Pondering the numbers

Looking at the change in incident reporting over 2008 to 2013 brings up a few potential angles of investigation.

An increase in larceny

Among all the categories, "LARCENY/THEFT" has the biggest jump in numbers of reports: 25,797 to 35,661, in 2008 and 2013, respectively. Let's run a query on the database to see that jump compared to the years pre-2008:

SELECT YEAR(Date) as yr, COUNT(*) as count
  FROM sfpd_incidents
  WHERE Category = 'LARCENY/THEFT'
  GROUP BY yr
  ORDER BY yr

yr	count
2003	26853
2004	24822
2005	25623
2006	27349
2007	25767
2008	25797
2009	25545
2010	23888
2011	25161
2012	30119
2013	35661

Graphing that table results in:

My first guess would have been to attribute the drastic rise in thefts to the widespread adoption of smartphones. New York Mayor Michael Bloomberg blamed an apparent spike in 2012 crime to Apple lovers:

Major crime in New York City inched up this year, and Mayor Michael R. Bloomberg on Friday fingered the culprit: too many iPhones and iPads were being swiped…

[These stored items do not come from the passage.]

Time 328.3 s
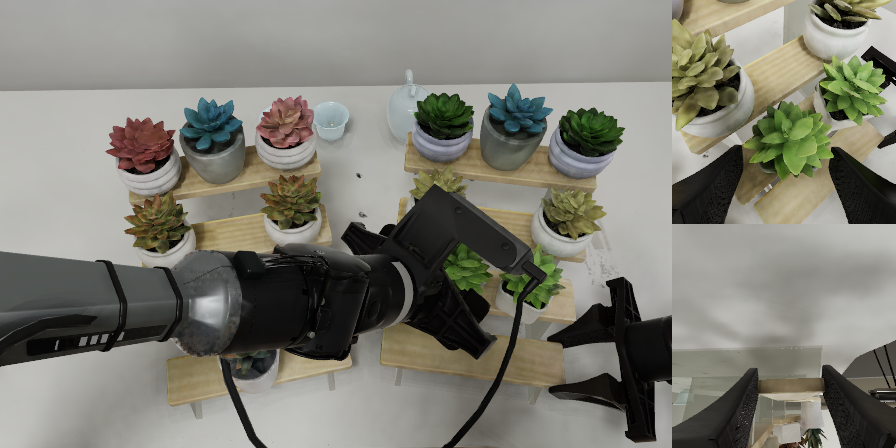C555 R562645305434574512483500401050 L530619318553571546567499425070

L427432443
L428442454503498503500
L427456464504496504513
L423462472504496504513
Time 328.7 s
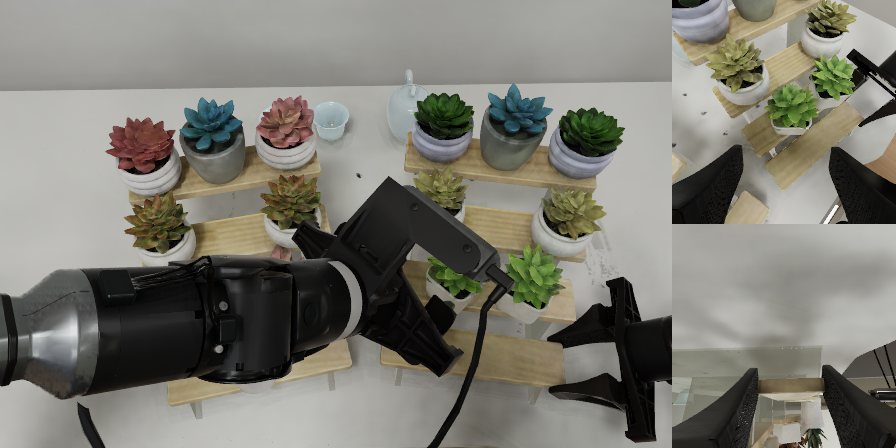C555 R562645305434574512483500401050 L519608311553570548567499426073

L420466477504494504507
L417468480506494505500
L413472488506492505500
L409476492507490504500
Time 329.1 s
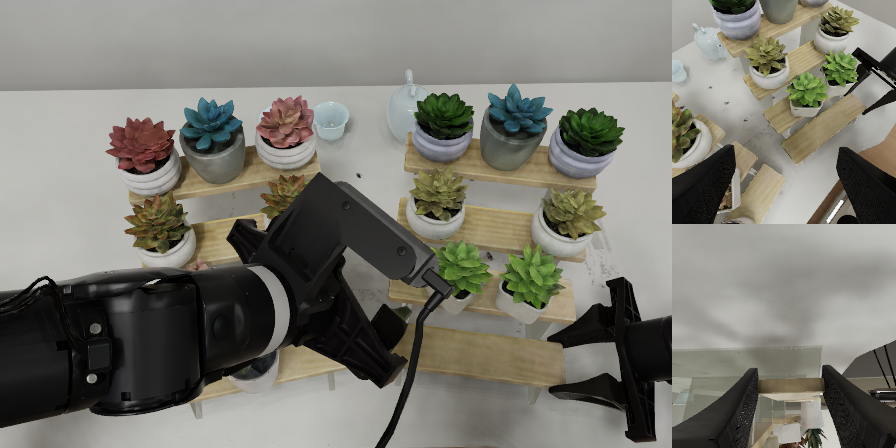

“If you just took away the jump in Apple, we’d be down for the year,” said Marc La Vorgna, the mayor’s press secretary.

On the radio, Mr. Bloomberg said that Apple products appeared to be the preference for many thieves, noting that he was not including thefts of competing devices, like the Samsung Galaxy, in his count.

From 2011 to 2012, theft reports jumped from 25,161 to 30,119, so San Francisco may have experienced the same trend, though a closer look at the subcategories of theft (i.e. theft from auto, pickpocketing, grand theft, etc.) is necessary.

A decrease in narcotics

Let's turn our attention to categories of reports that have decreased and give credit where credit is due. According to our query, DRUG/NARCOTIC reports have dropped by 4,780 (42%).

Of course, a lot has happened since 2008, including a relaxation of laws and attitudes towards cannabis, in California and across the nation. Is this the main cause of the drop in DRUG/NARCOTIC reports from 2008 to 2013 in San Francisco?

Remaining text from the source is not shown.